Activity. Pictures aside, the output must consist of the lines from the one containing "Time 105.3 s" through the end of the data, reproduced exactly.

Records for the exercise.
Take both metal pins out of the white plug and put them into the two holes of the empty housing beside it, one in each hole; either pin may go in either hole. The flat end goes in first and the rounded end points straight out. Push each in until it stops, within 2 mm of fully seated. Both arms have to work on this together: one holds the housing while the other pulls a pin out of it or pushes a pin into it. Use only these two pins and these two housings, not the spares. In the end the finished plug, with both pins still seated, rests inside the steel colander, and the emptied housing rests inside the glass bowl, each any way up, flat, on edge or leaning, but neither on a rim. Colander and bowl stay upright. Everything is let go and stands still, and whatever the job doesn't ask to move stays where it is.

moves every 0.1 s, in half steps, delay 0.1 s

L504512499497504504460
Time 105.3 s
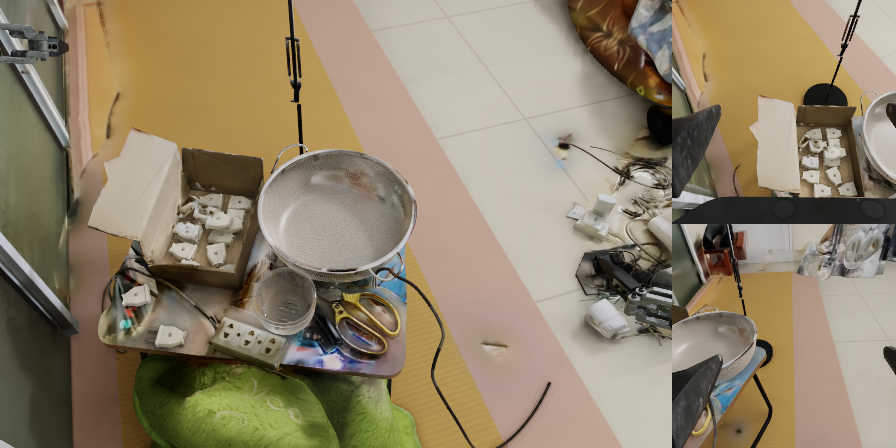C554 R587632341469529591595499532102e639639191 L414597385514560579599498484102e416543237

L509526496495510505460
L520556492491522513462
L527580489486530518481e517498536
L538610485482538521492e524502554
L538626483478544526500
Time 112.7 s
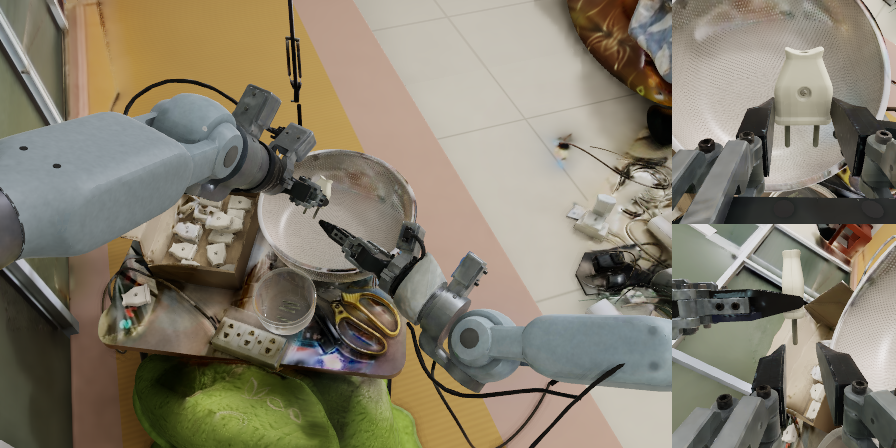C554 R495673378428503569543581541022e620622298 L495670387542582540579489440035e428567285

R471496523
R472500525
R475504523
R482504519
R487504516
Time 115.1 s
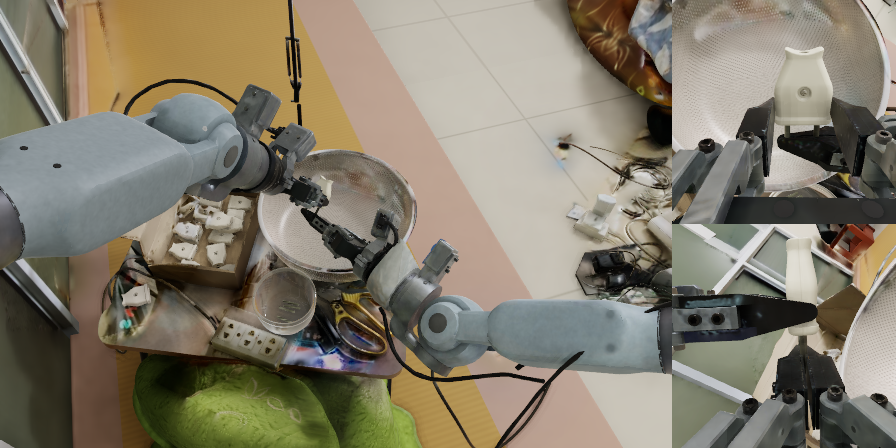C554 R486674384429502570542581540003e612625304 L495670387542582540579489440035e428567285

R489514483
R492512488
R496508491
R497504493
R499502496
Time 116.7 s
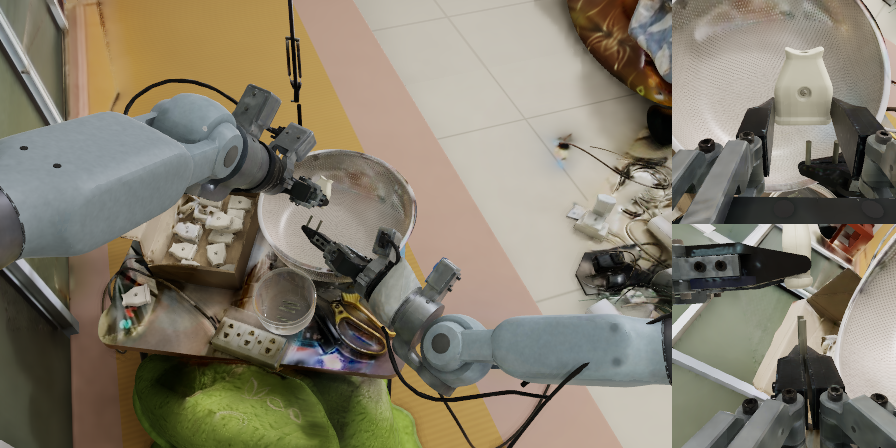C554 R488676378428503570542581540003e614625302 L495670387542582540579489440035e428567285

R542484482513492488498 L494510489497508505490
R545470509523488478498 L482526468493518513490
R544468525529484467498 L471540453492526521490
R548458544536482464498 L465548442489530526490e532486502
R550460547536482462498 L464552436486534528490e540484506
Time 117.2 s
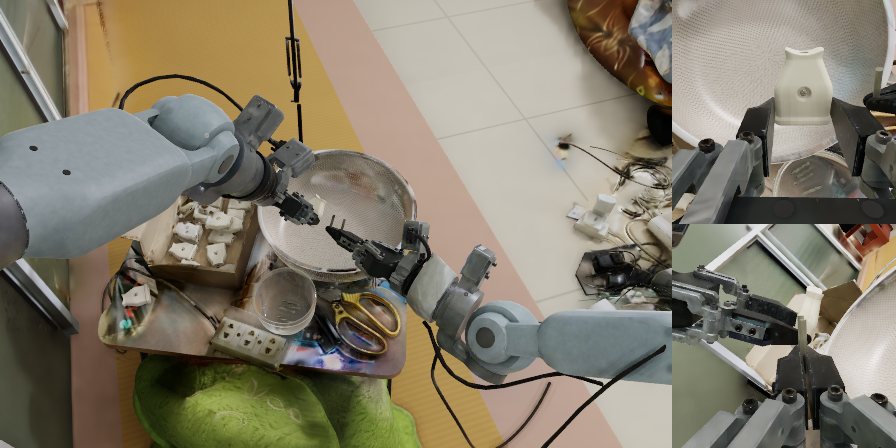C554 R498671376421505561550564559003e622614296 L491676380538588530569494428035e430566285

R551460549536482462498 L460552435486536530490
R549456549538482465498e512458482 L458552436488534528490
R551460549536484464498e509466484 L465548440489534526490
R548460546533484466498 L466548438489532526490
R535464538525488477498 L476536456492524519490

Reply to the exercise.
Time 105.3 s
C554 R587632341469529591595499532102e639639191 L414597385514560579599498484102e416543237

L509526496495510505460
L520556492491522513462
L527580489486530518481e517498536
L538610485482538521492e524502554
L538626483478544526500
Time 112.7 s
C554 R495673378428503569543581541022e620622298 L495670387542582540579489440035e428567285

R471496523
R472500525
R475504523
R482504519
R487504516
Time 115.1 s
C554 R486674384429502570542581540003e612625304 L495670387542582540579489440035e428567285

R489514483
R492512488
R496508491
R497504493
R499502496
Time 116.7 s
C554 R488676378428503570542581540003e614625302 L495670387542582540579489440035e428567285

R542484482513492488498 L494510489497508505490
R545470509523488478498 L482526468493518513490
R544468525529484467498 L471540453492526521490
R548458544536482464498 L465548442489530526490e532486502
R550460547536482462498 L464552436486534528490e540484506
Time 117.2 s
C554 R498671376421505561550564559003e622614296 L491676380538588530569494428035e430566285

R551460549536482462498 L460552435486536530490
R549456549538482465498e512458482 L458552436488534528490
R551460549536484464498e509466484 L465548440489534526490
R548460546533484466498 L466548438489532526490
R535464538525488477498 L476536456492524519490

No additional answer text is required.